There was a feeling of unreality about it all.
A gun? I'd actually had a gun stuck in my face?
I looked around. The morning was still bright. Cars kept going by on the street. It was the same normal day it had been ten minutes ago. Except someone had threatened me with a gun.

I slapped my palms together and rubbed them to get off the grit, then rubbed my face, my elbows resting on my bent knees.
Two choices,
I thought.
Sit here and quiver awhile and feel the tides of fear that are washing over me in sickening waves. Or get up and walk back to the restaurant. Screw it,
I thought, staring between my knees.
It's a good day to sit and feel sorry for myself.

“Young man!” The voice cut into my thoughts. I looked up. It was a Chinese face looking back, from a couple of yards away. A woman. Old enough that her hair was past gray and more white. She was well dressed, in a skirt and blouse, with a thick yellow sweater on, and a necklace with a teardrop piece of jade hanging from it.

“You cannot be sitting around in an alley like that! This is a decent neighborhood,” she said briskly. “We do not tolerate this sort of behavior.”
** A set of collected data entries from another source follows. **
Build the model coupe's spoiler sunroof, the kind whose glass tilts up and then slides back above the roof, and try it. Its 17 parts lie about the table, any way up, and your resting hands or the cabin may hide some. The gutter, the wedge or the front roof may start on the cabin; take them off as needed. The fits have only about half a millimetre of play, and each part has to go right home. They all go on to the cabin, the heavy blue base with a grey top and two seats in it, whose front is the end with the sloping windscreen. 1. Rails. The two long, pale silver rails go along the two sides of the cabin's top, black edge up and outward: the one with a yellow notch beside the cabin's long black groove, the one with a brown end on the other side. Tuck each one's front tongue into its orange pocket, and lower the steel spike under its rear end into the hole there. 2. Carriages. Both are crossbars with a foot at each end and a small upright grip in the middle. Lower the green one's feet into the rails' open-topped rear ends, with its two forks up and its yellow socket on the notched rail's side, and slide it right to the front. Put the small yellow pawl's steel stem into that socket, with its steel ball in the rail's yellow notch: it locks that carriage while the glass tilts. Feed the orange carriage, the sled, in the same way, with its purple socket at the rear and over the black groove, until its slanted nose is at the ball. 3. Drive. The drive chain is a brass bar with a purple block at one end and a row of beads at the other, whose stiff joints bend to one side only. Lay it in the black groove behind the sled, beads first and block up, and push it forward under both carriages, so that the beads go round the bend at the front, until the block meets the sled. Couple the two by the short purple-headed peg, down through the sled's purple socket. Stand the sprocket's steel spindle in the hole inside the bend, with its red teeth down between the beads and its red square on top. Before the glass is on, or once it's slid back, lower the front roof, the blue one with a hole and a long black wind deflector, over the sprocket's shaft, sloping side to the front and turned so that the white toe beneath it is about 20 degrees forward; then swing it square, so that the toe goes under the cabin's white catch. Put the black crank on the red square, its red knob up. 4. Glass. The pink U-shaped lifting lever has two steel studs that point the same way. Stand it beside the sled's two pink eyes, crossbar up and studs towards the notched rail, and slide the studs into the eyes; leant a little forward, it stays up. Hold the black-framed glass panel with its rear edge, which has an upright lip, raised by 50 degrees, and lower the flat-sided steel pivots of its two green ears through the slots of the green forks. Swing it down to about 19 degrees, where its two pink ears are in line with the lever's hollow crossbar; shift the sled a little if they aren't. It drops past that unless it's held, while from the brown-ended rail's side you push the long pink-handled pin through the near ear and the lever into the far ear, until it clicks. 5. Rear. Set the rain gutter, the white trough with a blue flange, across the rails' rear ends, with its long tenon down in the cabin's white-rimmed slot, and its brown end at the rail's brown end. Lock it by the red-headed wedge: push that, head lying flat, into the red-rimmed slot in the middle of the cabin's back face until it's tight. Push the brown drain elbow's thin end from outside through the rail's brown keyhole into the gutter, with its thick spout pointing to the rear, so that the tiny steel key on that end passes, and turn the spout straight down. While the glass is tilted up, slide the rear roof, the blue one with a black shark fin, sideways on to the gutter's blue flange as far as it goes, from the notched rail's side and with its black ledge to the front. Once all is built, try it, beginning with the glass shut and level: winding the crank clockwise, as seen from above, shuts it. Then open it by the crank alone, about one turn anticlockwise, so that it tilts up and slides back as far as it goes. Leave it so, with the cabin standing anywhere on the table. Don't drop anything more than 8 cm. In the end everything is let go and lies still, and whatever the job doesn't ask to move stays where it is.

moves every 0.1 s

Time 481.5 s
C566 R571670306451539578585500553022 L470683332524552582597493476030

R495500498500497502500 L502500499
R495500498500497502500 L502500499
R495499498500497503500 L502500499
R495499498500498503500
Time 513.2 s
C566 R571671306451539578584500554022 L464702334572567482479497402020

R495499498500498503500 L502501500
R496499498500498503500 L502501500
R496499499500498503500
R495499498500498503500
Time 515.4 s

It put things in perspective. “Yes,” I said, then picked up my bag of
longan
fruits and pushed off the wall and stood. “But you know what happens.”

“What happens when?” she said. She was perfectly straight, her posture erect. She'd turned herself so her right hand, holding her purse, was turned away from me.

“What happens when you allow
laowai
to start moving into the neighborhood,” I said. “Place just goes to hell.”

I walked around her, staying far enough away so she wouldn't feel threatened, and went to work.